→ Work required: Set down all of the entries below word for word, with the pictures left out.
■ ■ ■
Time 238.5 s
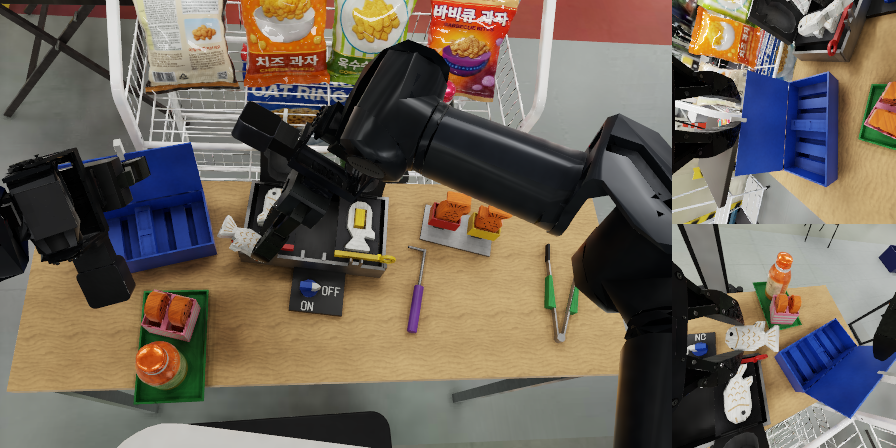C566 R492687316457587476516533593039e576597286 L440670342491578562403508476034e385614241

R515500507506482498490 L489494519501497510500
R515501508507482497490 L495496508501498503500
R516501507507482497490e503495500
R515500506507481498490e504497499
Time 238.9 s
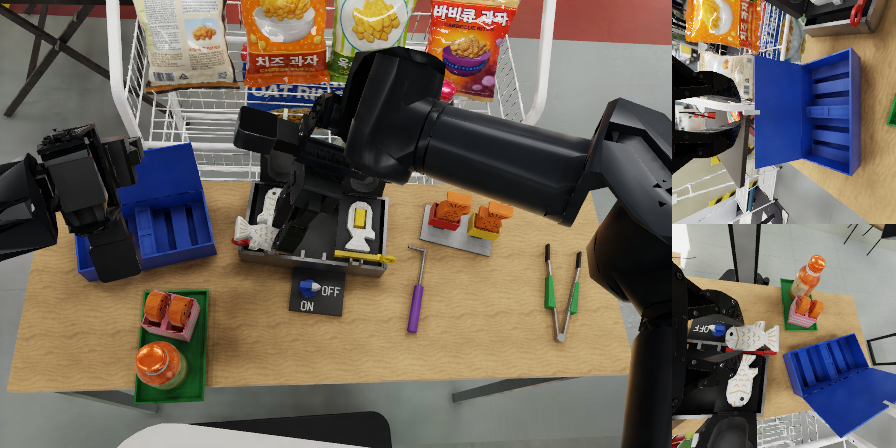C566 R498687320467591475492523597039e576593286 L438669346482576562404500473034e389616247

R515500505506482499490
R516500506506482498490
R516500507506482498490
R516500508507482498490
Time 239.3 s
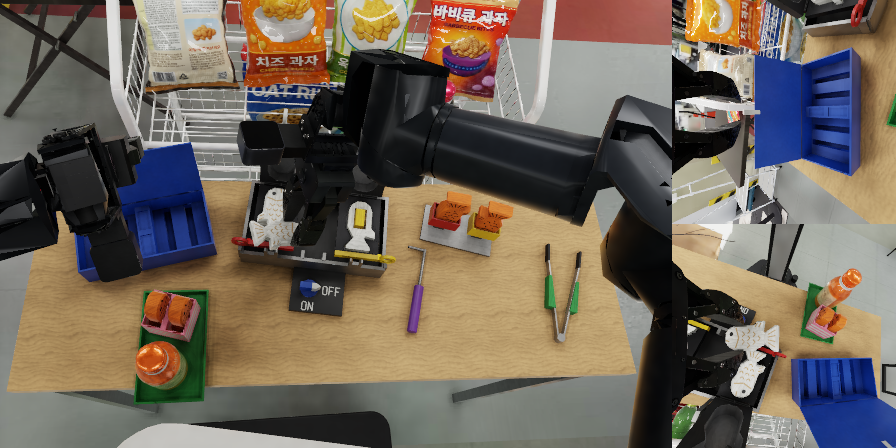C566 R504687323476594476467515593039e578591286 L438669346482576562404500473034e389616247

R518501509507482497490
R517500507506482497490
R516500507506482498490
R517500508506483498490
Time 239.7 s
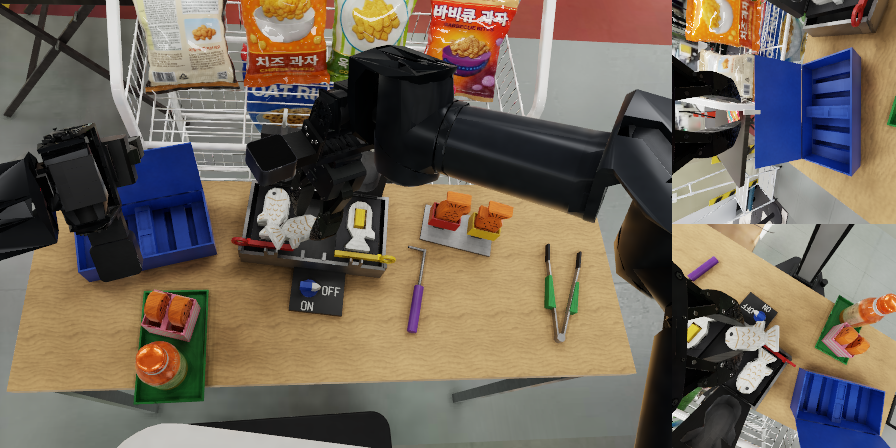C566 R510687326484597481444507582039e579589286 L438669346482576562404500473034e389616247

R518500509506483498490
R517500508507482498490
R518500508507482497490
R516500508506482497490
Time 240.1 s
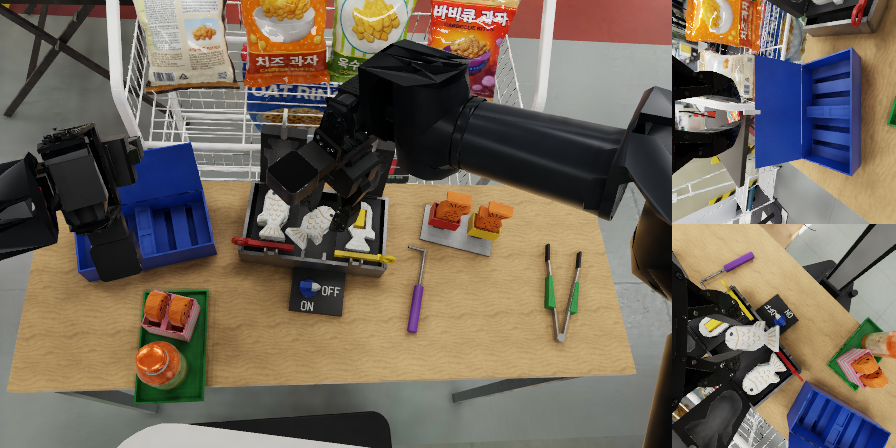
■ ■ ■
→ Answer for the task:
Time 238.5 s
C566 R492687316457587476516533593039e576597286 L440670342491578562403508476034e385614241

R515500507506482498490 L489494519501497510500
R515501508507482497490 L495496508501498503500
R516501507507482497490e503495500
R515500506507481498490e504497499
Time 238.9 s
C566 R498687320467591475492523597039e576593286 L438669346482576562404500473034e389616247

R515500505506482499490
R516500506506482498490
R516500507506482498490
R516500508507482498490
Time 239.3 s
C566 R504687323476594476467515593039e578591286 L438669346482576562404500473034e389616247

R518501509507482497490
R517500507506482497490
R516500507506482498490
R517500508506483498490
Time 239.7 s
C566 R510687326484597481444507582039e579589286 L438669346482576562404500473034e389616247

R518500509506483498490
R517500508507482498490
R518500508507482497490
R516500508506482497490
Time 240.1 s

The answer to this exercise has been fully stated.